Patch: System panics while doing tape failovers

State: Supersedes patches TCR510-005 (15.00), TCR510-021 (33.00), TCR510-009 (34.00), TCR510-016 (35.00), TCR510-011 (36.00), TCR510-022 (37.00)

This patch corrects the following:

  • Fixes two TruCluster problems:

    • If a Quorum disk is manually added by the command clu_quorum -d add, the disk becomes inaccessible because the PR flag is not being cleaned up.
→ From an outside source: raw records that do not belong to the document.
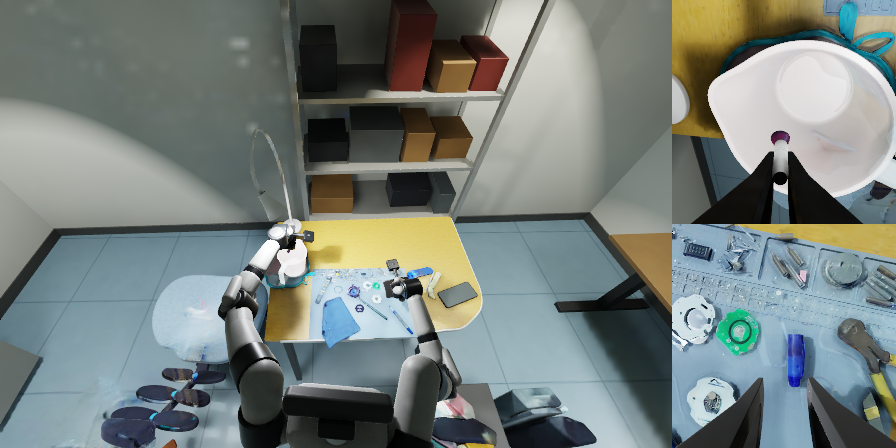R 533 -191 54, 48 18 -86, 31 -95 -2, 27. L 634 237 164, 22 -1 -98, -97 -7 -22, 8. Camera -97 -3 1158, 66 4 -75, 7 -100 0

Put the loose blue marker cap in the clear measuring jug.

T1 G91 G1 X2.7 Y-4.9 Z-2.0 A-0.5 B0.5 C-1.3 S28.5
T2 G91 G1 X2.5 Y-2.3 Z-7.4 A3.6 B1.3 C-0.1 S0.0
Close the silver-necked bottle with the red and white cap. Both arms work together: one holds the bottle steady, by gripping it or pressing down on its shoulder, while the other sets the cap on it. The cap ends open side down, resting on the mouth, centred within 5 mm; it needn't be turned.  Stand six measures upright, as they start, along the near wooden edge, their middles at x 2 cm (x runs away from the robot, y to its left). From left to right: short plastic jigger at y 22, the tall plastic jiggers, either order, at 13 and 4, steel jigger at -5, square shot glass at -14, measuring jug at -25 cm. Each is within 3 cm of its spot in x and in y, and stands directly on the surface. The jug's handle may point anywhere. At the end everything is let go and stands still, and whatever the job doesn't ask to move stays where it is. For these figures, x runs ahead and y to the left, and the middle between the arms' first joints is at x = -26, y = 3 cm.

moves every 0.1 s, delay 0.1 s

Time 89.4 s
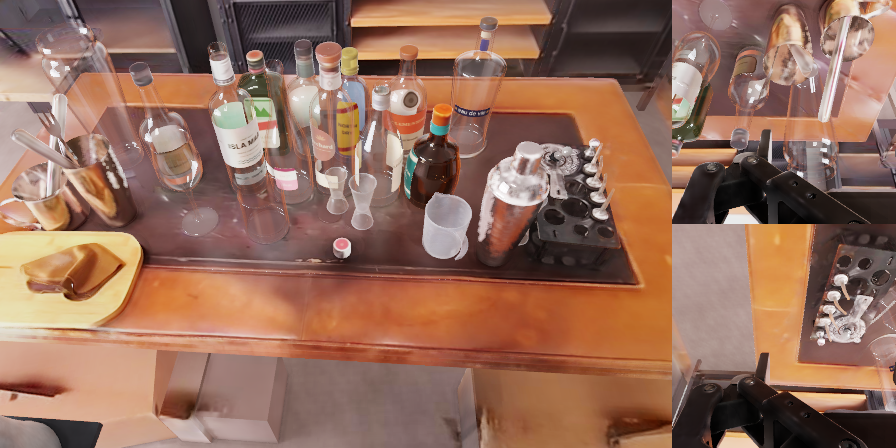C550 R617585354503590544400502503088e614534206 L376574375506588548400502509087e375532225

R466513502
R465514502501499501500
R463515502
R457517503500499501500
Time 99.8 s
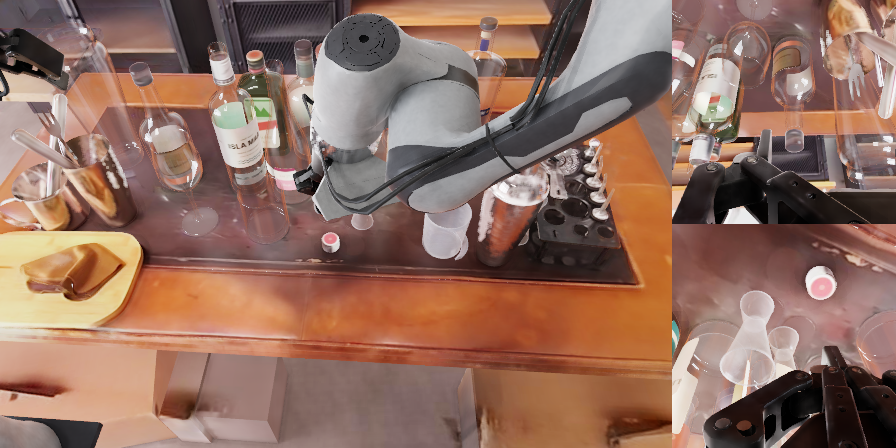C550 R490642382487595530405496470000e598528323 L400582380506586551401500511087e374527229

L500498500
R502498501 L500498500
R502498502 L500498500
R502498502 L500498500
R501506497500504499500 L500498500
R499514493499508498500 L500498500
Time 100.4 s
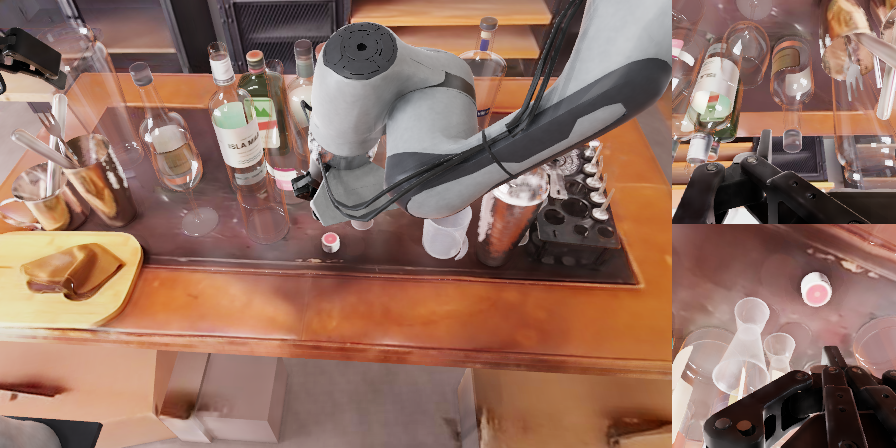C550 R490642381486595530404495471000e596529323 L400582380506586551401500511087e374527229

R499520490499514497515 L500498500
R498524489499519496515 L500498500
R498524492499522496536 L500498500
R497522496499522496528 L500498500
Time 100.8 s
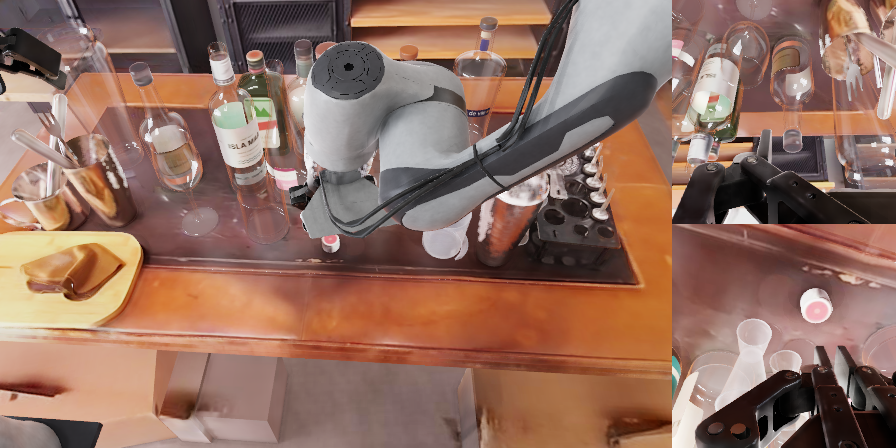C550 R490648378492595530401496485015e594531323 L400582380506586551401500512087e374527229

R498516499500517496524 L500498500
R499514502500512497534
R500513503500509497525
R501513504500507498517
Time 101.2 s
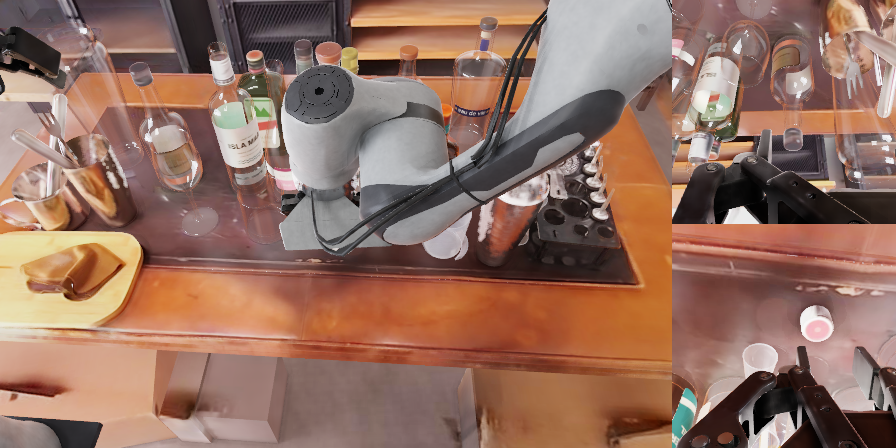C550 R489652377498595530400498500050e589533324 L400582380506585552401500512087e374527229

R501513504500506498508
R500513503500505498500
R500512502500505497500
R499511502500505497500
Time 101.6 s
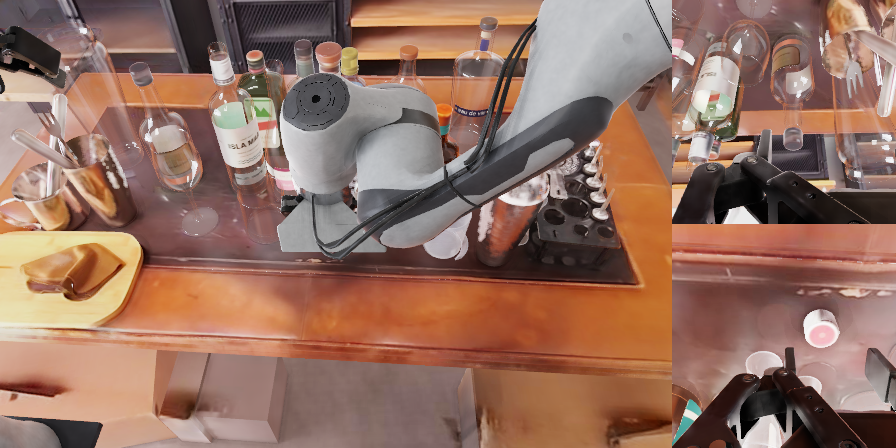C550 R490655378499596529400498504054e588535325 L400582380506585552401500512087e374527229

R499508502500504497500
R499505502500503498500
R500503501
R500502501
The same command will work in the next reboot.

    • A cluster member cannot boot under a specific hardware setup. The CFS mount fails because of the PR flag is not cleaned up.

  • Addresses the need for IOCTL for remote DRD, adds clean up for failed remote closes for non-disks, fixes error returns on failed tape/changer closes, and fixes tape deadlock experienced in netbackups.

  • Fixes an issue with a tape/changer failing to correctly report a close failure of a device in a cluster environment.

  • Fixes a problem which results in a system panic while doing tape failovers.

  • Fixes a node panic during fiber port disables.

  • Fixes an issue with a tape/changer giving back "busy on open" if a close from a remote node failed.

  • Provides the TCR portion of the functionality to support EMC storage boxes that support Persistent Reserves (SCSI command set) as defined by the final SCSI specification.

  • Fixes an issue with requests being stuck on a failed disk in a cluster.

Patch 41.00

TCR510-019

Patch: Cluster members not able to route an alias

State: New

This patch corrects the following:

  • Fixes the cluamgr command where it will display the alias status even if no cluster member has joined the alias.

  • Fixes a problem in which rpc requests to the cluster alias may fail with "RPC timeout" message.